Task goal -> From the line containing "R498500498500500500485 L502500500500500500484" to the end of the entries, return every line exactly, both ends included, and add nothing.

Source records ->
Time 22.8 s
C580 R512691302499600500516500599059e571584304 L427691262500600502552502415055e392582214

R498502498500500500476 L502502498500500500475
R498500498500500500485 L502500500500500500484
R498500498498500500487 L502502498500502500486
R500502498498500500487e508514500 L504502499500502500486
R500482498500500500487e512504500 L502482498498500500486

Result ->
R498500498500500500485 L502500500500500500484
R498500498498500500487 L502502498500502500486
R500502498498500500487e508514500 L504502499500502500486
R500482498500500500487e512504500 L502482498498500500486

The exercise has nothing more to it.